Forgive me if I ramble...
Yet I lie awake at night and worry about bills, retirement, and everything else that accompanies money.
Money is one of the "funny" things in life. It is not really important, but try living with not enough of it, even if the that "not enough" is only a matter of perception and not realiity. Like you Monkeyleg, my daily driver is a beater, a '91 Civic bought shortly after college, getting my first professional job and midst of the Crazy Years in my life (so far). Its not pretty, nor is it fast, but it gets the job done.
From first perspective, I can see two issue. The "Jones" issue, and doing what you can't understand or ID. The first is really just a trap IMAO, the sweet siren song of consumerism and status that we've been feed all our lives. Sure the toys are nice to have, but that "status" issue is a hollow reward. In the end it does not matter how many possesions you accumulate, or even the quality of those possesions. If they fit your needs, and make YOU happy, who gives a frell what the neighbors think?
On doing what you can't understand and ID, then I think its time to re-evaluate what you are doing and change course. Maybe I'm the odd man out, but I've known all along what I want to do next, and have worked in that direction. In High School/College, the goal was Biotechnology. So I did that. Course work and a work study helped me secure a position with a bright and shiny company full of potential to change the world. Then it got old, and I took a different track in another feild that captured my interest. Now after a few years there, I'm starting the assess where I want to go next. This field is fun in some respects, not so in others. The question now, for me, is do I chase the long held dream of chasing spiders in the roofs of the forests, or follow the lure of power via politics?
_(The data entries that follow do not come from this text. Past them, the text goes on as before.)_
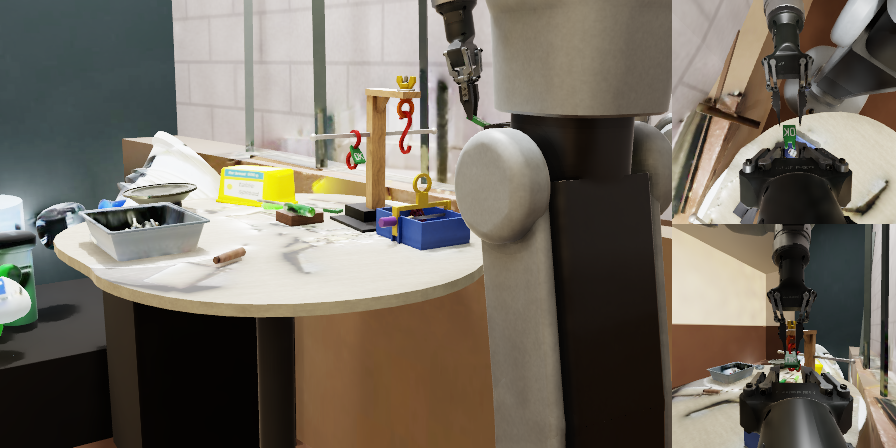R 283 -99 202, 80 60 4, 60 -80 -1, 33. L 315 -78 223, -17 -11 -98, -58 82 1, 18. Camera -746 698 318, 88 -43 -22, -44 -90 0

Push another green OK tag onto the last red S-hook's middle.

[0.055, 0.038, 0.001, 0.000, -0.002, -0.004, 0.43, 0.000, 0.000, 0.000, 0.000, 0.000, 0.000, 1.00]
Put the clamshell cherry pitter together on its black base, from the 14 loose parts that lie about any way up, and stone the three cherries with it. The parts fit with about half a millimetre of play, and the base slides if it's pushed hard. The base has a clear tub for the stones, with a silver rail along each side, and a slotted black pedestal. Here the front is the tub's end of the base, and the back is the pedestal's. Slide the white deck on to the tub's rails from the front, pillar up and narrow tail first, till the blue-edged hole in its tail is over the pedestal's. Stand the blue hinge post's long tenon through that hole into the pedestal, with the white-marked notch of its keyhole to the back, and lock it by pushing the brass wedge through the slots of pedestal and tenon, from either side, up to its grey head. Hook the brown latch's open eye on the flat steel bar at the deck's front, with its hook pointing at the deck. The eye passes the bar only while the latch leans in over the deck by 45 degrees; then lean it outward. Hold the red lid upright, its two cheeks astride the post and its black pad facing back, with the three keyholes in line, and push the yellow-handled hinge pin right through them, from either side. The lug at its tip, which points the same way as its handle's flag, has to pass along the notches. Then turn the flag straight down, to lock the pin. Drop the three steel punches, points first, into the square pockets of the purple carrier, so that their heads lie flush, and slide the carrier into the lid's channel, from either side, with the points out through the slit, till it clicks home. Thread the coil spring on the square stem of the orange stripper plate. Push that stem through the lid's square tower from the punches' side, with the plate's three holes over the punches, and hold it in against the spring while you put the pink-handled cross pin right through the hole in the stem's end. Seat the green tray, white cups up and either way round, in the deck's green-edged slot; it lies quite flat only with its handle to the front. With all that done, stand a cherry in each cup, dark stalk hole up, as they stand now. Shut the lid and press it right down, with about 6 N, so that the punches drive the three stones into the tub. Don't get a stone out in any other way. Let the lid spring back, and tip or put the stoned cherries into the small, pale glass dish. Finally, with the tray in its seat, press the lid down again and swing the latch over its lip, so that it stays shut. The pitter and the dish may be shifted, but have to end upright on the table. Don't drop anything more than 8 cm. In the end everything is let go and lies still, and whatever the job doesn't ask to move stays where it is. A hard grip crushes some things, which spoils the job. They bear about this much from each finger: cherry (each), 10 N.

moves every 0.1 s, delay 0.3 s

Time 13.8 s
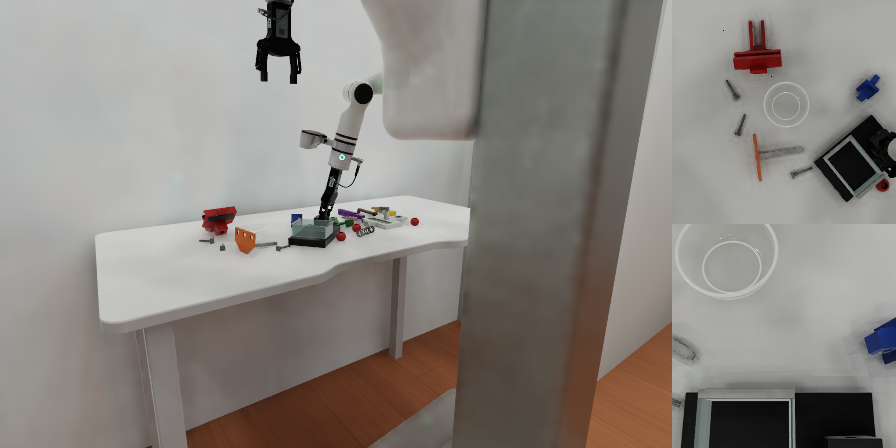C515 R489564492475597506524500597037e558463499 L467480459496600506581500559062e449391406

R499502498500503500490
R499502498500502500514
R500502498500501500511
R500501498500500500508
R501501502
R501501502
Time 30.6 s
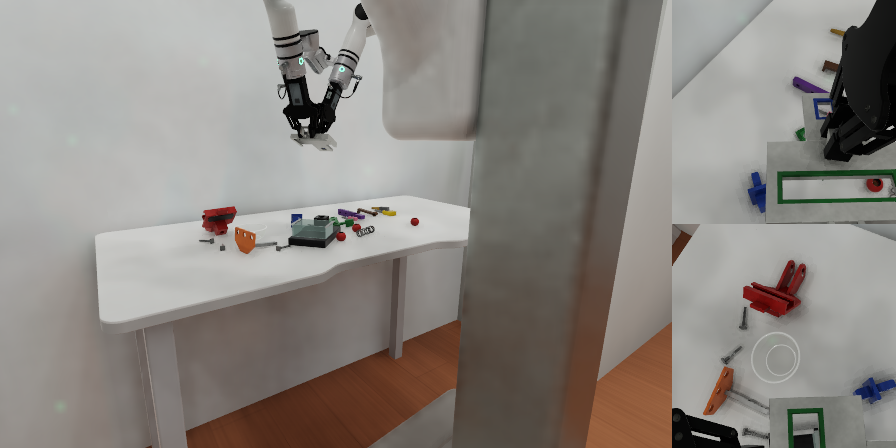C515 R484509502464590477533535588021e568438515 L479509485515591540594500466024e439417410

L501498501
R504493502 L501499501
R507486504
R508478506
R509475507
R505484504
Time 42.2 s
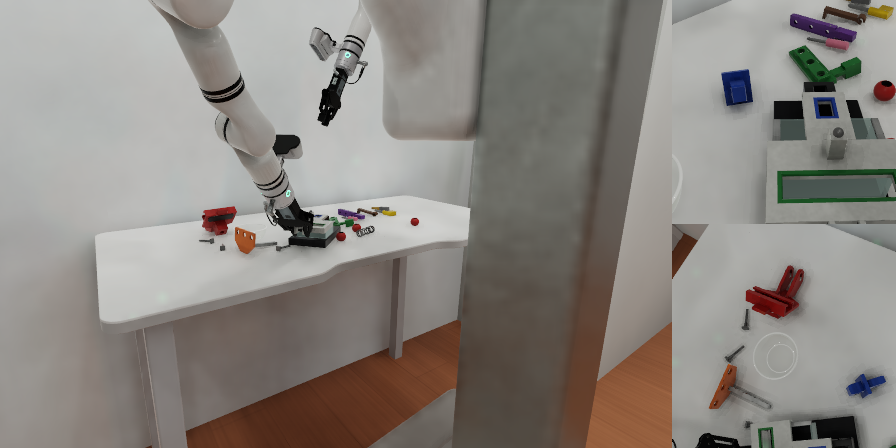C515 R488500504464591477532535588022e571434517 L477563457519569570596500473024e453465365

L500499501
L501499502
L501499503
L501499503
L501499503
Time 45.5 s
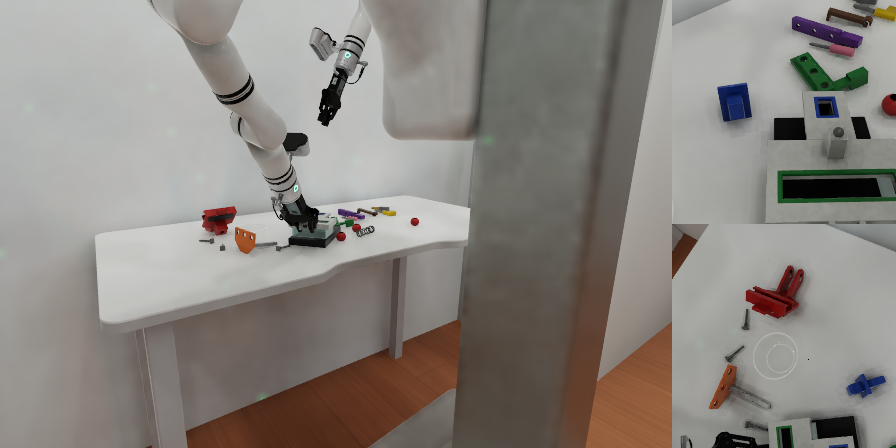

Retirement? Time enough to rest in the grave. Retirement IMAO is a vanishing phenomena of a by gone era. I fully expect to work at something until its time for my buddies to prop my corpse up against a tree in the woods where it can frighten hikers and small children. The key is working at something *I* find worthwhile. If I can feed myself and my pets, then I'm content. Possessions don't really matter, nor really does status.
Maybe you're trapped in nostalgia for when you were "young" and the world was full of promise and opportunity. Now that those years are past, you want to return to them, and miss the joys to the now. Dancing until dawn, spending the night on the town is fun, but then, so is sitting about the camp fire after spending the afternoon killing soda cans with ones rifle.
Back in the late 1980's, I was probably the highest-paid staff photographer in the state. If my wife or I wanted something, we just bought it (after some discussion, of course). Without bragging too much, I made more money than most professionals I knew--doctors, lawyers, pharmacists, engineers
So what happened to the money you made??
But we went out, we went out to eat, we went out for drinks, and we had the most fun I'll ever know.
You still can. It's simply a matter of adjusting your sights from Ritz-Carlton to Ritz Bits. I live in california, so wherever you are has got to be cheaper. I go to the farmer's market every weekend; right now they're almost giving away peaches and nectarines, and the heirloom tomatoes are showing up. It's a week's good eating for under $10. you can still have your "date nights". Here, it's taquerias or sushi; elsewhere, that little ethnic place or a millenium-old greasy spoon or hamburger stand. Or grab the burgers and the peaches and a good four-dollar bottle of wine (no longer a contradiction, happily), get an old blanket, and have a picnic. The State Fair is pricey, but there are going to be harvest festivals every weekend until Thanksgiving.
The thing about having money is, it does make everything easier; by easier, I mean that you have to invest less of yourself into it. A new movie, Disneyworld, etc-someone else's labor replaces your own. Remember what it was that made those times as much fun as it was-friends, the love you had for each other (And that overwhelming sense of smug superiority that comes with youth probably enhanced it!). You can still have your friends, or new ones, and you still have each other, so you're really doing well.
If you save twenty dollars by not going out, but you sit and simmer and stress about it, you're still paying-it just isn't coming out of your wallet. it's coming out of your hide, and hers, and out of your sleep. That's a lot to pay for a night out.